Keyboard shortcuts

Press or to navigate between chapters

Press S or / to search in the book

Press ? to show this help

Press Esc to hide this help

ADR-0004: KV tier promotion is one-way; demotion is the only direction

  • Status: Accepted
  • Date: 2026-05-20
  • Authors: angelnicolasc
  • Reviewers: sole-maintainer decision record

Context

The block manager maintains three tiers (ThinkActive, ThinkComplete, OutputCritical). Tier transitions are emitted by the scheduler on phase events. We had to decide whether a block can promote (e.g. a ThinkComplete block re-attended during output generation gets restored to ThinkActive or even OutputCritical).

Two camps:

  1. Bidirectional: any block currently accessed gets promoted to the highest applicable tier.
  2. One-way demotion: blocks only move down the eviction order (OutputCritical → … → freed). Promotion is explicitly disallowed.

Decision

One-way demotion. A block's tier is set at allocation time (via BlockTier::ThinkActive or BlockTier::OutputCritical) and can only move toward eviction:

  • ThinkActive → ThinkComplete via demote_think_blocks.
  • Any tier → freed via evict_for or free.

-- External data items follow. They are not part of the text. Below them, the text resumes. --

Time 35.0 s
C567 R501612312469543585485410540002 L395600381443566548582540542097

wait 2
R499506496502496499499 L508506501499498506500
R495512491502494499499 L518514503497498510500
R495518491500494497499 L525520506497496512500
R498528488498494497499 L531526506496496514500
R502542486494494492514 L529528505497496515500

There is no API to move a ThinkComplete block back to ThinkActive, or a ThinkActive block to OutputCritical.

Consequences

Positive

  • Reasoning about eviction stability becomes trivial. A block's tier monotonically decreases. Cross-attention back-references over a reasoning span cannot accidentally "rescue" blocks the scheduler has already decided are evictable — operators can reason about KV pressure without tracking promotion races.
  • The block manager API is smaller. No promote() method to test, no invariant to enforce ("you can only promote within the same request").
  • Aligns with the playbook intent. kv_memory.aggressive_think_eviction is a one-way knob: think blocks either survive demotion (default) or are freed immediately (aggressive). Promotion would make this knob semantically incoherent.

Negative / risks

  • A reasoning model that re-attends over its own think span during output generation pays the eviction cost twice. Cross-attention reads on a ThinkComplete block bring the block into the GPU's L1/L2 cache but do not promote its eviction tier. If that block is then evicted by memory pressure, the next cross-attention read forces a recompute. Mitigation: keep kv_memory.aggressive_think_eviction = false so blocks stay resident as ThinkComplete until pressure actually demands their eviction.
  • No way to mark "this block is hot, please keep it" beyond keeping it in the lowest tier it was admitted to. The LRU within a tier is the only signal of recency.

Neutral

  • The touch() API exists to update LRU position within a tier, not to promote across tiers. This is explicit in the trait documentation.

Alternatives considered

Bidirectional with promote_block(block_id, tier)

Rejected because:

  • Adds a new invariant to police (can a ThinkComplete of request A promote to OutputCritical of request B? Obviously not, but the API must enforce that).
  • Promotion races with eviction: a block that the eviction iterator has selected as next victim might be promoted mid-eviction. Resolving this needs either a lock around the whole eviction loop (kills throughput) or a generation counter (more complexity).
  • The cross-attention rescue use case is real but rare; the simpler fallback (operator tunes think_phase_memory_fraction) handles it without architectural complexity.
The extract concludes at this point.